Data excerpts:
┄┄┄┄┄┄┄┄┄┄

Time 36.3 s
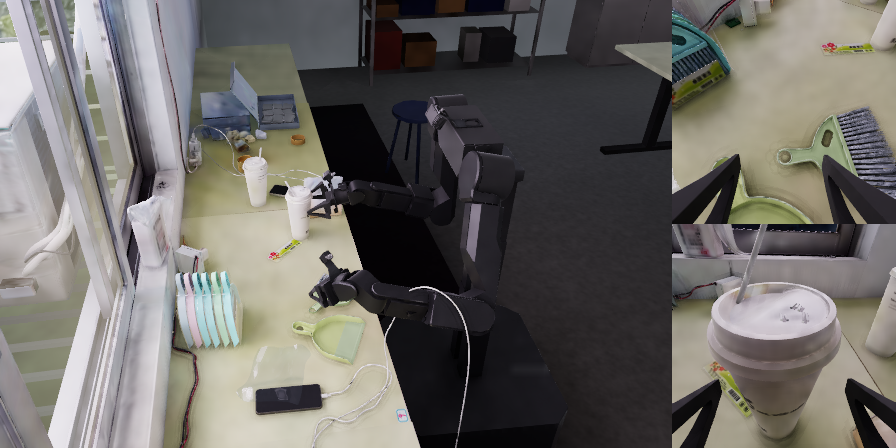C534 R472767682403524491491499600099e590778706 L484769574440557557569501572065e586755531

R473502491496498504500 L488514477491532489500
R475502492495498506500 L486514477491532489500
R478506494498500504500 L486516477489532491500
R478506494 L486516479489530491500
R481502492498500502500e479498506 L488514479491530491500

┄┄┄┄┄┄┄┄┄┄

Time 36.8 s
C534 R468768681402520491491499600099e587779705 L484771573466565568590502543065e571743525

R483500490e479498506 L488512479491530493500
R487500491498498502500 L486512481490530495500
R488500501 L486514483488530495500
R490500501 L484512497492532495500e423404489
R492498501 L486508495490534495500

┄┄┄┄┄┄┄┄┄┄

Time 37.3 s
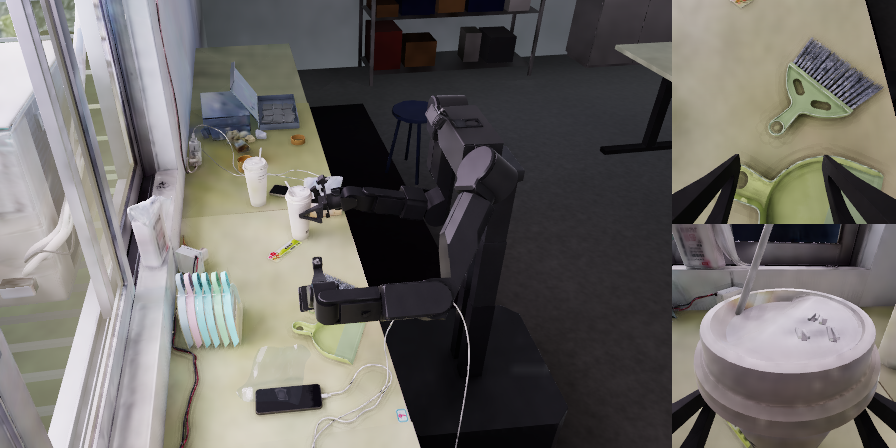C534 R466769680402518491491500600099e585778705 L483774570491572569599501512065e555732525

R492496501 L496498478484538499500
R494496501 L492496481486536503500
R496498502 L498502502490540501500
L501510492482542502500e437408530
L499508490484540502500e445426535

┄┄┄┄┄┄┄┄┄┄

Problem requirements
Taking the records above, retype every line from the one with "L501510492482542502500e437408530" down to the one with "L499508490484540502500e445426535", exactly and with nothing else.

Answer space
L501510492482542502500e437408530
L499508490484540502500e445426535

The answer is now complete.